Thank you, Andrew. We'll now proceed with the formal items of business. The record date stockholder list will be available for inspection throughout the meeting on the web portal. In addition, copies of the notice of special meeting and proxy statement relating to this meeting are also available on the web portal. Only stockholders of record as of August 24, 2016 are entitled to vote at this meeting.
The only securities that can be voted at this meeting are the shares of ICE's common stock, which will vote together as a single class on the matter presented to stockholders at this meeting. The voting requirement for the proposal is described in the proxy statement. Now I'd like to ask Andrew Certikowski to read our forward looking statement disclosure and voting share information.

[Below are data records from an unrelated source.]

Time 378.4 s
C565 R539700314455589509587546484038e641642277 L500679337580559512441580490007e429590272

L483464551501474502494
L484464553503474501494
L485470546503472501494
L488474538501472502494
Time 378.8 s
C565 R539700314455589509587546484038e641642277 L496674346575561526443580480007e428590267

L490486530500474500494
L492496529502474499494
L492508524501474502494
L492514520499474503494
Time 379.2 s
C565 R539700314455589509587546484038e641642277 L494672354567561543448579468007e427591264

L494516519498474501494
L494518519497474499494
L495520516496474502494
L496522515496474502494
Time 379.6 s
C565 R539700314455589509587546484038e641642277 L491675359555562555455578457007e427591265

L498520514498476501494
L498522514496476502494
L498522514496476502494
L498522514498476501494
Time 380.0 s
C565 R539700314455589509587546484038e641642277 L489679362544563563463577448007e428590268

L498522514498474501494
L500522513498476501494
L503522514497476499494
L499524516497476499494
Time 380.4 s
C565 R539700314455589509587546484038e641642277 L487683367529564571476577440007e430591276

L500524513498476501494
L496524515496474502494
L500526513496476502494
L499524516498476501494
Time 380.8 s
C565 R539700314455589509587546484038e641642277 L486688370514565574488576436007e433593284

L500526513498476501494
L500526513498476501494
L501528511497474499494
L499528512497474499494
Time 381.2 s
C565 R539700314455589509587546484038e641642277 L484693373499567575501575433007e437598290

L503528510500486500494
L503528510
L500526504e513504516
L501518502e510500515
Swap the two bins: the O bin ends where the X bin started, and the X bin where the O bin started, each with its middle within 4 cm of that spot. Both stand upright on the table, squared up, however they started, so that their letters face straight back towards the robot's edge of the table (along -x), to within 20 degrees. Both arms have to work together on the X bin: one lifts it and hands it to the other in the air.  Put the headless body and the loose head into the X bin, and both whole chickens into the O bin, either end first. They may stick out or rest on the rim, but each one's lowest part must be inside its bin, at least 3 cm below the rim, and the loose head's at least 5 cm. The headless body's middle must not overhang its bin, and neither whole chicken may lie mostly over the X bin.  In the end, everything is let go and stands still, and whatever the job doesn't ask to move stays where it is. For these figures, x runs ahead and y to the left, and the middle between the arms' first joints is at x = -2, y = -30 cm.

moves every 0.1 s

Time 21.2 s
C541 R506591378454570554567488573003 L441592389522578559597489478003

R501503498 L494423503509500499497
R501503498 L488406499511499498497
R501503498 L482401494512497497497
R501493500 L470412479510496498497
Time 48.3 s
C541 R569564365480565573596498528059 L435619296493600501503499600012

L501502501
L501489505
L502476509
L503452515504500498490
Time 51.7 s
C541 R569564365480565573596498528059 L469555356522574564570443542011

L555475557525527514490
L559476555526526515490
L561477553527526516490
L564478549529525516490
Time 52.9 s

The matters discussed at this meeting may include certain forward looking statements that represent ICE's expectations or beliefs. These statements involve substantial risks and uncertainties that may be beyond our control. Our actual results could differ materially from those projected in these forward looking statements. Additional information concerning factors that could cause actual results to be materially different is contained in the Risk Factors section of our annual report on Form 10 ks and elsewhere in ICE's filings with the Securities and Exchange Commission. And we encourage you to read those materials.
I have the following information regarding the number of shares to be voted today. As of the record date of August 24, 2016, there were 119,154,118 shares of ICE's common stock outstanding and entitled to vote at this meeting. Such shares constitute all the shares of ICE's capital stock entitled to vote at the meeting, and record holders of such shares are entitled to 1 vote for each share held as of the record date. The presence in person or by proxy of the majority of the shares of ICE's common stock represented in person or by proxy shares of common stock representing 104,219,733 shares or votes or approximately 87.5 percent of the voting power on the record date. The proxies may be voted by Scott Hill, Jonathan Short or Andrew Certikowski.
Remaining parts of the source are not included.